Protein coding sequences (CDS) of the genome of a Mus musculus
Data files
May 01, 2026 version files 874.55 KB
-
CDS_Mus_singles_names.xlsx
873.53 KB
-
README.md
1.02 KB
Abstract
This dataset contains 22,759 non-redundant protein-coding sequences (CDS) from the Mus musculus C57BL/6 reference genome (GenBank accession GCF_000001635.27_GRCm39). Each CDS is annotated with a gene symbol, GenBank reference ID, and sequence length in base pairs. This curated CDS reference file enables consistent cross-species comparisons at the transcript level and was used to identify orthologous expression patterns and differential regulation in response to viral infection. The values in this dataset are gene-level annotations, GenBank protein references, and sequence sizes. The file is structured as a single spreadsheet, with each row representing a unique gene and its corresponding CDS. The dataset is reusable for any study requiring canonical CDS references from M. musculus C57BL/6, particularly in contexts of comparative transcriptomics.
Title:
Reference coding sequences from Mus musculus (C57BL/6) genome assembly
Organism:
Mus musculus (C57BL/6 strain)
Reference Genome:
GenBank accession: GCF_000001635.27_GRCm39
File:
CDS_Mus_singles_names.xlsx
This file contains a curated list of 22,759 non-redundant protein-coding sequences (CDS) from the Mus musculus C57BL/6 genome assembly.
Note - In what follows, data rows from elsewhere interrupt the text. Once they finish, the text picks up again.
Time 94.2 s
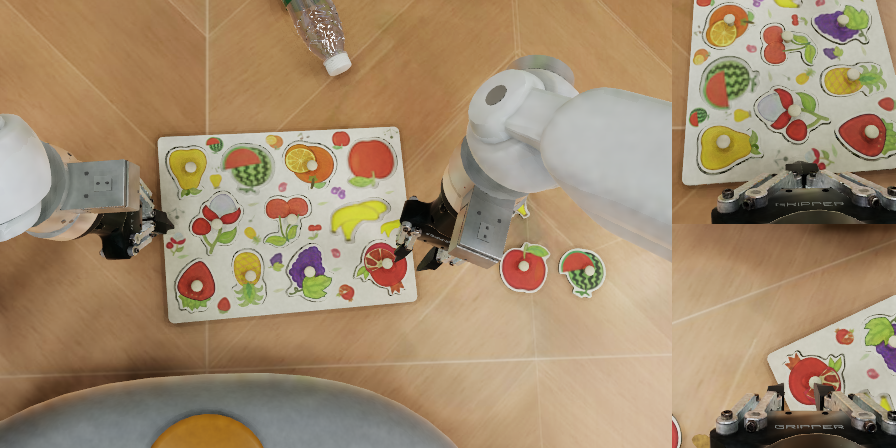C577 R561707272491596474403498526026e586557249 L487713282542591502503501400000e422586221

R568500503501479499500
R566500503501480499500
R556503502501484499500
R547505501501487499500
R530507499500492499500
Each row in the dataset represents a unique gene and includes the gene symbol, corresponding GenBank or UniProt reference, and the coding sequence length in base pairs.
Contents:
CDS_Mus_singles_names.xlsx
Variables (Columns):
- gene: Gene symbol (string)
- reference: GenBank or UniProt protein accession identifier (string)
- size: Length of the coding sequence in base pairs (integer)
Units:
- Size is measured in base pairs (bp)
Recommended Citation:
If using this dataset, please cite:
Genome Reference Consortium Mouse Build 39 (GRCm39), GenBank accession GCF_000001635.27.